Numa noite de lua nova, nasceu o primeiro filho da única filha do

Rom Barô (chefe cigano). Depois que o menino foi apresentado, o avô

ficou em sua tenda e calculou seu mapa natal. Quando o mapa ficou

pronto e desenhado, Rom Barô entrou na floresta e lá permaneceu em

silêncio e jejum por três noites e três dias. Voltou para sua tenda muito

abatido e sujo. Todos estavam preocupados com Rom Barô, que era um

homem muito sábio e justo.

Sua filha foi procurá-lo e perguntou “Pai, fiz algo errado? O senhor

está decepcionado com o seu neto?”.

O velho, que tinha agora o peso do mundo nos ombros, abraçou a

filha e chorou longamente. Depois os dois comeram em silêncio. A filha

amamentou seu filho na tenda do pai, para que ele visse seu neto.
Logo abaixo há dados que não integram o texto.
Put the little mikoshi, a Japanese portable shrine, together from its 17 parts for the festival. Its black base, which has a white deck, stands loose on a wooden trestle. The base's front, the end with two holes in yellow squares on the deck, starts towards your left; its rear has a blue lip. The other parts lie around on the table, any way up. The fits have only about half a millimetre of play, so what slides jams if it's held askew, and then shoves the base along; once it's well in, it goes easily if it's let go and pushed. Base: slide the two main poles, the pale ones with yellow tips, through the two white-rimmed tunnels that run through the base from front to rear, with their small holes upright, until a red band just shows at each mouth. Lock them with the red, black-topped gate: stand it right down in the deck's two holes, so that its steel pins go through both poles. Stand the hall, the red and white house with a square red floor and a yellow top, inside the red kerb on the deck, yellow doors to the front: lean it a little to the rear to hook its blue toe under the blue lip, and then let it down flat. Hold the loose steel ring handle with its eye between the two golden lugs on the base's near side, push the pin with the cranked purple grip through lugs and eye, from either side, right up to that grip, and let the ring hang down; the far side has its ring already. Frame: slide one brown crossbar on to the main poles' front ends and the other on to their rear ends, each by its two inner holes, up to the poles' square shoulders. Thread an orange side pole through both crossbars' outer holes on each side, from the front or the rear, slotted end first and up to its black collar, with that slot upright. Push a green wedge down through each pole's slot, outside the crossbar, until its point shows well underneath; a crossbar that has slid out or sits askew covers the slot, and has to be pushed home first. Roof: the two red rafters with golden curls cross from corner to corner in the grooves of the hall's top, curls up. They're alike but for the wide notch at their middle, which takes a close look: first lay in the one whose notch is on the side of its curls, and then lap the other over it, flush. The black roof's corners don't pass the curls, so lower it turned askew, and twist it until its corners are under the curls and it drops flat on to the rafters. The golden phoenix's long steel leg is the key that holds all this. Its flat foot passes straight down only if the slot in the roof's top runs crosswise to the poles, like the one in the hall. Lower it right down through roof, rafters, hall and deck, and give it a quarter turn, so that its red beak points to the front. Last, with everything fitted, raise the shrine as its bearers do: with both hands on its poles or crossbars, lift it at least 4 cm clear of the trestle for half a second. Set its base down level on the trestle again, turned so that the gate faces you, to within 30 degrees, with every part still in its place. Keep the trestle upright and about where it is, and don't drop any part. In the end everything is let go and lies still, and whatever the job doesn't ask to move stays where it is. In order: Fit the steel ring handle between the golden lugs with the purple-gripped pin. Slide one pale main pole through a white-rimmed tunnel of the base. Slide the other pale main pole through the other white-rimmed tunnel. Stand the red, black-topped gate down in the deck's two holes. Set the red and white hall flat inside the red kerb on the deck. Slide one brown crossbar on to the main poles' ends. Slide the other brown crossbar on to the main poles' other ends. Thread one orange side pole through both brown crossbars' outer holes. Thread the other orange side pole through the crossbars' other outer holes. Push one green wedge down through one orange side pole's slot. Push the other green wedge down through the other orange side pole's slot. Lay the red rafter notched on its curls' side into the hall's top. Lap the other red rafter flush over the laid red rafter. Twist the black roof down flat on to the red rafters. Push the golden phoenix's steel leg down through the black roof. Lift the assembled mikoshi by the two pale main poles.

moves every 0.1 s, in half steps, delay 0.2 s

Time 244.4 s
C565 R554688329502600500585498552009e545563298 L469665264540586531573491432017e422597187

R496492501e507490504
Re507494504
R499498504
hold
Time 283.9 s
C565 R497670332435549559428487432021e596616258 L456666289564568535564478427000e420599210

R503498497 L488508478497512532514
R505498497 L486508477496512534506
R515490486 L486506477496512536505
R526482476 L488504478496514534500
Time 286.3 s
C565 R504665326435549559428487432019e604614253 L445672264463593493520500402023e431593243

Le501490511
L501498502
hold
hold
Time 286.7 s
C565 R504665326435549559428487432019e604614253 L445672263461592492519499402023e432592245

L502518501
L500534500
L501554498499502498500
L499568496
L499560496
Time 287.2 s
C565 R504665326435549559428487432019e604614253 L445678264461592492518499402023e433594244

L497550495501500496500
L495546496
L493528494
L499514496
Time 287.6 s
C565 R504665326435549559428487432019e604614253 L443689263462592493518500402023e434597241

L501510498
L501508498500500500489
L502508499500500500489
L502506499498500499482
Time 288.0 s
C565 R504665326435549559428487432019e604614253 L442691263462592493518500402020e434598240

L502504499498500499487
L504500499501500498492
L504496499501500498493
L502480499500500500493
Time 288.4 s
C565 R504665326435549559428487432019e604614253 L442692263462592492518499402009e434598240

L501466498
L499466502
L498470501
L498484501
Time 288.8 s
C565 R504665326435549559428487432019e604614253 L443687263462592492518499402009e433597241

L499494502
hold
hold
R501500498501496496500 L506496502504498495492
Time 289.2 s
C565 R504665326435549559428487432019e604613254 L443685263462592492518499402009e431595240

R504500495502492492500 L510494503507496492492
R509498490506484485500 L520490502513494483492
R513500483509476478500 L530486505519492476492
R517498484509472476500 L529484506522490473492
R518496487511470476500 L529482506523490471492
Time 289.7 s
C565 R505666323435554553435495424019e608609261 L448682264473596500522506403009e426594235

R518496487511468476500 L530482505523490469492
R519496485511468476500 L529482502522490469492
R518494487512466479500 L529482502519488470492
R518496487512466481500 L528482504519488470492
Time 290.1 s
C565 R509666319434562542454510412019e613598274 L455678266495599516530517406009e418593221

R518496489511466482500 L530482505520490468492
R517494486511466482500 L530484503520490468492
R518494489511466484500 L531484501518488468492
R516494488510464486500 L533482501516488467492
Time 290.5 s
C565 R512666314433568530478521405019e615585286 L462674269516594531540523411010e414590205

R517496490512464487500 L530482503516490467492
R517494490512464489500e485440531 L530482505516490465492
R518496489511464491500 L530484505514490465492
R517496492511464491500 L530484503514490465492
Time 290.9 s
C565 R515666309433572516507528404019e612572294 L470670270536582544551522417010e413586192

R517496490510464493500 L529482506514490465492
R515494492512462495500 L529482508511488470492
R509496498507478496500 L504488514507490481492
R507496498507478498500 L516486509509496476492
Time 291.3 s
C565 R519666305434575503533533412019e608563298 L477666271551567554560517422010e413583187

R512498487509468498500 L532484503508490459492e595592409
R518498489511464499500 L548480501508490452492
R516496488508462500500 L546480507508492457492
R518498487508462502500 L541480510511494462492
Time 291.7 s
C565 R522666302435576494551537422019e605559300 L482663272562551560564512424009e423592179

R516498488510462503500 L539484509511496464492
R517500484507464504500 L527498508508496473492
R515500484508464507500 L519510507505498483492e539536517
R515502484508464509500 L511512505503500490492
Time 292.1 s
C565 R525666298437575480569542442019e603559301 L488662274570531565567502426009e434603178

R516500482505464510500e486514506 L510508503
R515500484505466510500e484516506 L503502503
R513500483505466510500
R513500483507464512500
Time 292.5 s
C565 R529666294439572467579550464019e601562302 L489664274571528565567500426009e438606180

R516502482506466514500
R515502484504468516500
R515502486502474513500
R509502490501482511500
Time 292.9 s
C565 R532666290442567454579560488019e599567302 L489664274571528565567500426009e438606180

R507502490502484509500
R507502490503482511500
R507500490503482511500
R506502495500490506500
O avô olhava para o neto com os olhos ternos, mas todas as

tristezas do mundo estavam naqueles olhos. Depois que o pequeno

mamou, pegou a criança no colo e viu o quão bela e perfeita era. Por fim

disse: “Meu neto é muito calmo e muito bonito”.

A filha perguntou: “Por que o senhor está tão triste com o

nascimento do seu primeiro neto?”,

Rom Barô respondeu “Na noite que ele nasceu, cheio de alegria,

fiz os cálculos de seu mapa natal e tracei o caminho das estrelas. Meu

neto será um grande homem. Bom. Justo. Inteligente. Poderá realizar

tudo o que quiser e terá uma vida muito rica. Nunca tinha visto um mapa

de vida tão plena. É por esta razão que estou tão triste”.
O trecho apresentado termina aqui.